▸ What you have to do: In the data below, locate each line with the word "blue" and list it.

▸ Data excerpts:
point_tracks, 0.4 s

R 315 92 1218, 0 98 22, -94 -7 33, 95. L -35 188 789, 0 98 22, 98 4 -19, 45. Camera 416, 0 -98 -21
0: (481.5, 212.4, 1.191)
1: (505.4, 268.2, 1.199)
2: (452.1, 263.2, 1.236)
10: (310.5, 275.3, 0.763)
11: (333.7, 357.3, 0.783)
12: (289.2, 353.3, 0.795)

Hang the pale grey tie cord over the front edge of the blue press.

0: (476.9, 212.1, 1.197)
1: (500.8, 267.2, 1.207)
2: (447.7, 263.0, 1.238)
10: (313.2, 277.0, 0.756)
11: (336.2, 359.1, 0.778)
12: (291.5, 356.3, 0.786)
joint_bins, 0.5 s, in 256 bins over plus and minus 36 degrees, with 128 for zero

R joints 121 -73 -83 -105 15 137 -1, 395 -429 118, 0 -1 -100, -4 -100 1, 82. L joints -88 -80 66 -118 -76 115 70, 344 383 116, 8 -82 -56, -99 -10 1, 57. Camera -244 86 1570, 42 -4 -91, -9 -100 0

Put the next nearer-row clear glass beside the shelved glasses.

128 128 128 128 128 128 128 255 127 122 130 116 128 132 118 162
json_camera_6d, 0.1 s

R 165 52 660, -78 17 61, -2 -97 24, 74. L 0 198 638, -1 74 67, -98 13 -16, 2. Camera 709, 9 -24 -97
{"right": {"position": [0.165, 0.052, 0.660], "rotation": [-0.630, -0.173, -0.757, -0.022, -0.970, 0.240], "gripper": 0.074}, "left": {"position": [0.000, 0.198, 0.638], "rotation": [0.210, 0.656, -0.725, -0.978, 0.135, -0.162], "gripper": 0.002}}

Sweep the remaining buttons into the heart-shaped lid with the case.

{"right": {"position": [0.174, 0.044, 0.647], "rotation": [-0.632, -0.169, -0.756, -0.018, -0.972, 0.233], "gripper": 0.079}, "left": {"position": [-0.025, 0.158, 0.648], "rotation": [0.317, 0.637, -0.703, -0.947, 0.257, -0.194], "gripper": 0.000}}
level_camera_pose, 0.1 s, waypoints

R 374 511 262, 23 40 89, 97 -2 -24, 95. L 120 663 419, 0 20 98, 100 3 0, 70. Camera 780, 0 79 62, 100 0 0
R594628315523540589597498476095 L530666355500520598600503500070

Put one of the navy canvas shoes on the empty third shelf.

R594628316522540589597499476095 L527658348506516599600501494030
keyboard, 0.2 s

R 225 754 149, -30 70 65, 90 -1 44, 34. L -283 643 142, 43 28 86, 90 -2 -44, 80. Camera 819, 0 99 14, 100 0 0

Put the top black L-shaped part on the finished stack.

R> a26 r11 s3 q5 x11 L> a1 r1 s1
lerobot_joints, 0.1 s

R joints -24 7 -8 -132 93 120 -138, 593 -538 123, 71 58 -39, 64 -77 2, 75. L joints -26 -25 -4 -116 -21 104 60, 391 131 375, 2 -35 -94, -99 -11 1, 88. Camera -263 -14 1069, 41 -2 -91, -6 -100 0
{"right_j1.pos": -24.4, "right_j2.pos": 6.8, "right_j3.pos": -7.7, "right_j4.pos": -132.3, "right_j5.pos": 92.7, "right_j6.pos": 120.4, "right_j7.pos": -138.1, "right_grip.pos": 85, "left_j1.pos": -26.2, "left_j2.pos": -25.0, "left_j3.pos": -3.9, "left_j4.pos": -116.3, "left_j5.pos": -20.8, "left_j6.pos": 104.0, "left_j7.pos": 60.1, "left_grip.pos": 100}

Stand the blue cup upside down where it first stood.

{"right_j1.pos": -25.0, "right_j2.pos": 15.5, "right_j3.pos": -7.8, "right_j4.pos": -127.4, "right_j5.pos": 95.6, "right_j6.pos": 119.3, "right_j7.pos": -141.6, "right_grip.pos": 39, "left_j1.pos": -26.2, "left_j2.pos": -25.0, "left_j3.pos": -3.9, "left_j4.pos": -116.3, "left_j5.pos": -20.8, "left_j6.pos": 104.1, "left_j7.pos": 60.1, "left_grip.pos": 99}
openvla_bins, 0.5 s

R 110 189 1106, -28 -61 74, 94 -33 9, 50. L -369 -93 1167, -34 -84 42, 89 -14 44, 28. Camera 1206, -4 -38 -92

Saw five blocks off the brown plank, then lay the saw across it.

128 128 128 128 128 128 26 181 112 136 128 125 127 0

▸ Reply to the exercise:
Hang the pale grey tie cord over the front edge of the blue press.
Stand the blue cup upside down where it first stood.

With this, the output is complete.